Os livros foram feitos para serem vistos por olhos humanos ou ouvidos humanos. O som pode ter origem tecnológica, mas a sua produção, direta ou indiretamente, tem origem em um humanoide.
O livro tem autoria. Alguém escreveu. Quem? Concordo? Discordo? A máquina pode “ler”, reproduzir sons, mas a escuta depende de um cérebro humano capaz de simbolizar.
O professor é o artesão que ensina a ver, ler e escutar. Ele ensina a discriminar convenções, algumas envolvidas com a veracidade, outras com a ficcionalidade. O professor ensina a reconhecer fatos e interpretações, distinguir fontes, explicar como funcionam os algoritmos separando o que é fato e o que é fake.
Não se trata de apresentação de coisas, mas de reflexão sobre as coisas. Platão já alertava sobre os perigos da caverna.
O livro, em todos os seus formatos, do papel ao digital, é um objeto humano-dependente. Pode servir a vários senhores. Reage bem a crítica. Fica em silêncio. As vezes parece ter morrido e, anos depois, desperta de um sono profundo. O livro é generoso. Suporta famílias extensas, passando de um para outro. As palavras podem ser lidas, escutadas, digeridas lentamente ou mesmo tratadas superficialmente no cumprimento de um dever escolar. Mas a palavra pode deixar semente, uma personagem, a Baleia, uma frase, “E agora, José”, ou um título, Cem anos de solidão.
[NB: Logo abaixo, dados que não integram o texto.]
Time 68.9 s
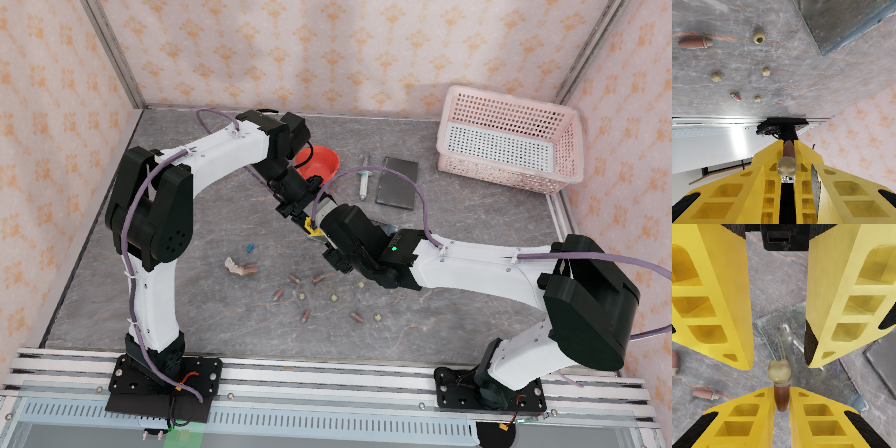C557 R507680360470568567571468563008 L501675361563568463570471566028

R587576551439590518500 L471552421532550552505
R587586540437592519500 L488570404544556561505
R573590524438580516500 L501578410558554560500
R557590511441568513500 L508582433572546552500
O livro é uma porta aberta, um objeto mutante. Muda com o tempo, no instante da leitura. Metamorfoseado o livro em hipertexto, ele agrega som, imagem em movimento, permite filtragem e manipulação de dados. Na sua materialidade antiga, escrita sequencial, ou mesmo em sua imaterialidade recente, fragmentária, ele permanece humano-dependente. Alguém, um humanoide na origem, construiu aquele objeto, um livro, ou reutilizou um fragmento dele. Do fragmento nasceu um hipertexto onde as rotas de navegação são muitas. Nesta modalidade contemporânea ele segue as escolhas do navegador e dos interesses de quem navega. Mesmo os fragmentos de antigas histórias lineares, reinseridas em mídias digitais, fazem pensar. Afinal “de tudo fica um pouco”, como dizia Drummond.
No dia 10 de maio de 1933, integrantes do partido nazista queimaram em praça pública livros considerados “impuros” e “nocivos”. Foram destruídas obras de Albert Einstein, Walter Benjamin, Bertolt Brecht, Thomas Mann e muitos outros.
Queimar livros ou impedir o seu uso por meio de justificativas demagógicas é uma estratégia de guerra, de considerar o outro, o livro, como inimigo.
16 pessoas foram mortas a tiros no Guarujá. Onde estão as imagens? O governo de São Paulo elimina livros.
É impressão ou o fascismo ressuscitou em terras de Piratininga?